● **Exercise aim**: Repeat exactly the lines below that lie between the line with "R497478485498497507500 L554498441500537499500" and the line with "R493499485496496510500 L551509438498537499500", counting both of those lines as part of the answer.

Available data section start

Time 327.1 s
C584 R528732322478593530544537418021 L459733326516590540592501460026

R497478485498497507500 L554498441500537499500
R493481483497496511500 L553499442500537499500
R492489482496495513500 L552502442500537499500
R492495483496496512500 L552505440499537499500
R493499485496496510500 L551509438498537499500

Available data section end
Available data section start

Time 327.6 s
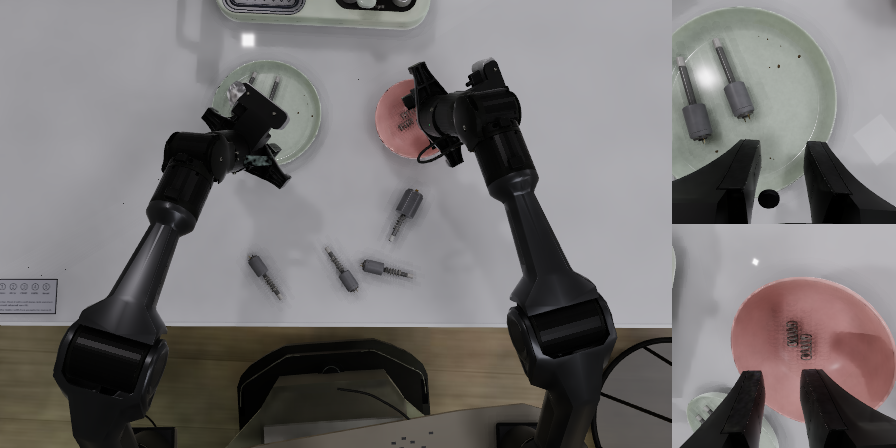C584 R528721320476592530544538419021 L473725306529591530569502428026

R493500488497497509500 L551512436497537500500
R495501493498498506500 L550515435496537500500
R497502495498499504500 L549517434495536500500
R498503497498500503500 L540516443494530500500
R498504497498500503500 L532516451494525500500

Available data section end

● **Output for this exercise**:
R497478485498497507500 L554498441500537499500
R493481483497496511500 L553499442500537499500
R492489482496495513500 L552502442500537499500
R492495483496496512500 L552505440499537499500
R493499485496496510500 L551509438498537499500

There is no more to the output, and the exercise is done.